In our own lives too, we have experienced the presence of God in countless ways, not the least of which is the consistent and dependable sacred signs of the sacraments. So many quiet, refreshing moments in front of the tabernacle, so much strength and consolation from Holy Communion, such deep and liberating peace after every confession… Our own experience of the Risen Lord, the Friend who never fails us, should move us to bring others closer to him, just as the Apostles were moved.
Christ has been a faithful friend who fulfills his promise; the “signs” have not waned. But have we really learned to read them?
Christ in my Life
I believe that you are enthroned and reigning even now in heaven. From there, you are working tirelessly to extend your Kingdom on earth. You are present in your Church, in every Christian, drawing each person closer to you in every moment. Your love continues to flow out upon this fallen world. You are with us; you are with me. You will never abandon me. I believe in you, Lord…

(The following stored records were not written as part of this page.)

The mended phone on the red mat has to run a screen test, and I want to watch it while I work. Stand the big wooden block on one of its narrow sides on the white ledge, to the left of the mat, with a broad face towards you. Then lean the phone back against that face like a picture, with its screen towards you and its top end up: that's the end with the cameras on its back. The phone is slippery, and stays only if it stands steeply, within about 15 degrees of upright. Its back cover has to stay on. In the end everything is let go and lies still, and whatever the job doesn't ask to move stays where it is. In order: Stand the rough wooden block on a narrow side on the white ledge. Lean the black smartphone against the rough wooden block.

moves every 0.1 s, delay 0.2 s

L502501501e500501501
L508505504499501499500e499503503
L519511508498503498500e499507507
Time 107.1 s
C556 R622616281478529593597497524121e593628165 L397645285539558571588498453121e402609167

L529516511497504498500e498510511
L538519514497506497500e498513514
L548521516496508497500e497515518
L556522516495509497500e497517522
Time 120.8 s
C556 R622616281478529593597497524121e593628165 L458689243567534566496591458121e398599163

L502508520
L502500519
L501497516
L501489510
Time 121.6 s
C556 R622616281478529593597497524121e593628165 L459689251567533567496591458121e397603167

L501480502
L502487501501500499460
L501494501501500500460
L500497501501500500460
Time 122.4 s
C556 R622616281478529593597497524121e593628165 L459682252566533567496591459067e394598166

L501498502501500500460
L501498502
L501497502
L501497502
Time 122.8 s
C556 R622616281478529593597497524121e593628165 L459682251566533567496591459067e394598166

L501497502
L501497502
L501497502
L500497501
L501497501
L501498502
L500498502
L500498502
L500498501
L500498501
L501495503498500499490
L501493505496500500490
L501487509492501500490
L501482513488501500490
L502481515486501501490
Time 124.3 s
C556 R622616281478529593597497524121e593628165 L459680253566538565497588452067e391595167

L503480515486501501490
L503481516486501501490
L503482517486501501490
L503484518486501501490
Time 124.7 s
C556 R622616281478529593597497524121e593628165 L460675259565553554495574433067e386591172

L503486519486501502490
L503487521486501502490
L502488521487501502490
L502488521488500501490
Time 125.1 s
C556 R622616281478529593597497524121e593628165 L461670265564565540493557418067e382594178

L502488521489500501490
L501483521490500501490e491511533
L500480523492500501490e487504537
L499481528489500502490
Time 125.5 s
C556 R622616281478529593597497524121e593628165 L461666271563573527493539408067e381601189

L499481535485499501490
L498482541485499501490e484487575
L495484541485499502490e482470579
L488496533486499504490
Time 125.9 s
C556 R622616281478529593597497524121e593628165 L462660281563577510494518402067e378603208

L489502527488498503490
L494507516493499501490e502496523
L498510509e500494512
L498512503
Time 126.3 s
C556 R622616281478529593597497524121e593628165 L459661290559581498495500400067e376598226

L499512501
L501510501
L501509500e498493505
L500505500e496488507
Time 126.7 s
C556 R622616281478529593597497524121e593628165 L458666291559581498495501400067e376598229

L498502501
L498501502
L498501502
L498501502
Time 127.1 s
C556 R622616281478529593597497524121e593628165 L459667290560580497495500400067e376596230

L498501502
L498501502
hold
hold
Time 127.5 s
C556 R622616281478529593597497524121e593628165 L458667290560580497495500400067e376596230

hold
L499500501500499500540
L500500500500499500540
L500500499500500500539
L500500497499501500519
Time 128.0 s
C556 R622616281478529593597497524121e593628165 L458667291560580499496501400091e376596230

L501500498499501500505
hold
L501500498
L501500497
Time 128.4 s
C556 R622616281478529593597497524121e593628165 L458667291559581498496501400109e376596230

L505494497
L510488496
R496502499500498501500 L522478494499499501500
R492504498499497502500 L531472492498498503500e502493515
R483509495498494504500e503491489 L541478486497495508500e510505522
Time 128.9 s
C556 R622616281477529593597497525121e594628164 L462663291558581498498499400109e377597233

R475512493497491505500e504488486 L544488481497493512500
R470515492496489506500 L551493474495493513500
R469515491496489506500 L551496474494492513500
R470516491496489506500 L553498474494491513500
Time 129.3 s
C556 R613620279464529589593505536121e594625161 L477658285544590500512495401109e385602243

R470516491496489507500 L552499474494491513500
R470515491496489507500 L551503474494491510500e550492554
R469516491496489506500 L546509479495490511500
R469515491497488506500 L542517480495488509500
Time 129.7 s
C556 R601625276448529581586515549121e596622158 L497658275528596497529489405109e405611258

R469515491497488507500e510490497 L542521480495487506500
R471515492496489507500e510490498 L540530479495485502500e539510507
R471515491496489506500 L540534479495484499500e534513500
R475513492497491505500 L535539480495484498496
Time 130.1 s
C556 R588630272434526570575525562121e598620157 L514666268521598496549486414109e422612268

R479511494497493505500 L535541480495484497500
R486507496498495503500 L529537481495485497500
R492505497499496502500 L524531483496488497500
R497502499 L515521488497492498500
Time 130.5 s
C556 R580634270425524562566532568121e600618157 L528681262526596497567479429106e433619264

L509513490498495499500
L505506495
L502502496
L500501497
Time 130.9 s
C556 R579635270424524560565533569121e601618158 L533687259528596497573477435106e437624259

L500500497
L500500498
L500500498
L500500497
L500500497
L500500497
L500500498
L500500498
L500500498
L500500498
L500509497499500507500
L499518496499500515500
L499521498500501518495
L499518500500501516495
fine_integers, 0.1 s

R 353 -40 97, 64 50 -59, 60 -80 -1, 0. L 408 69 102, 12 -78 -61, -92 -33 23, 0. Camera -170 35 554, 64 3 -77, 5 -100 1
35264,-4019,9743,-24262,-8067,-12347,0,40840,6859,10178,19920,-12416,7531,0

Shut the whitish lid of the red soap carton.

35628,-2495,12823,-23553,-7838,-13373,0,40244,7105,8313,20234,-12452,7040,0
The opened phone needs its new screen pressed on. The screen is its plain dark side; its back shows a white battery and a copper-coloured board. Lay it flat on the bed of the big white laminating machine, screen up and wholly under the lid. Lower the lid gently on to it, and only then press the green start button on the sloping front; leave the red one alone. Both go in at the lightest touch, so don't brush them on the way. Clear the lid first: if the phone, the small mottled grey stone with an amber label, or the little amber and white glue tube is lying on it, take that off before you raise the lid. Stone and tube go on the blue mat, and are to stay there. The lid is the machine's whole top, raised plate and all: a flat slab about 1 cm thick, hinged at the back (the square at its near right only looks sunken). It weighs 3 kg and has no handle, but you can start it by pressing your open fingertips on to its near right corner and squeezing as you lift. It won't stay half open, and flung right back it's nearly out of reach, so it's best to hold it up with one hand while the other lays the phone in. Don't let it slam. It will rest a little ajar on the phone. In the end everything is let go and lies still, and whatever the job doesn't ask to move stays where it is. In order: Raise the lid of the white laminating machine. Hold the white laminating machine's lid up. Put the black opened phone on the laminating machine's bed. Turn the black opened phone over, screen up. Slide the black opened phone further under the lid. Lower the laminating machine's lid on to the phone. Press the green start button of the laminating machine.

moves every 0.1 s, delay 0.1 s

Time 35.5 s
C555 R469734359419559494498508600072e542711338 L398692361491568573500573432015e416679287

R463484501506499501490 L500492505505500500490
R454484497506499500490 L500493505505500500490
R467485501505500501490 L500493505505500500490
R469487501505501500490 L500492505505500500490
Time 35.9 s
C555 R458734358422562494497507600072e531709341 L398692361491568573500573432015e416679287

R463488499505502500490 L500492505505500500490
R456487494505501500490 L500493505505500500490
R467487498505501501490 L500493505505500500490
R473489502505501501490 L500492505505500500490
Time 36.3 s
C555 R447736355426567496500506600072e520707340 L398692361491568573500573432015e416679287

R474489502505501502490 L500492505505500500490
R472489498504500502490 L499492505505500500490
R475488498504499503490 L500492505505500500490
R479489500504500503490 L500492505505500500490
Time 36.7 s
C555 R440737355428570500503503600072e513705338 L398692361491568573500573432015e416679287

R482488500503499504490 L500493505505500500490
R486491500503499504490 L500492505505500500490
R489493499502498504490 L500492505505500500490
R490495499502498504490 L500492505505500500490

I believe in your Church, Lord. I want to stay close to you and be faithful to you, I want to do things your way, not my way, and thus I cling to your Church. You have given me a role in the Church’s mission. What a mysterious, yet marvelous reality. I have my own mission within the Church’s mission, and only I can fulfill it. Thank you for giving it to me. Help me to accomplish it with love…
I know you fill our lives with signs of your love and power and forgiveness. You have given me so many signs in my life! How you must love me! Why do you care so much about me? O Lord, make my entire life a sign of your goodness and truth. Teach me to do your will, always with docility…
Questions for Discussion
What struck you most in this passage? What did you notice that you hadn’t noticed before?
How much should the thought of Christ’s victorious presence in heaven encourage our fidelity to him here on earth?
Why do you think Christ chose to administer salvation through a Church made of normal (and therefore imperfect) human beings?
What can we do in order to become more aware of and be more positively influenced by the many signs that God uses to confirm us in the faith?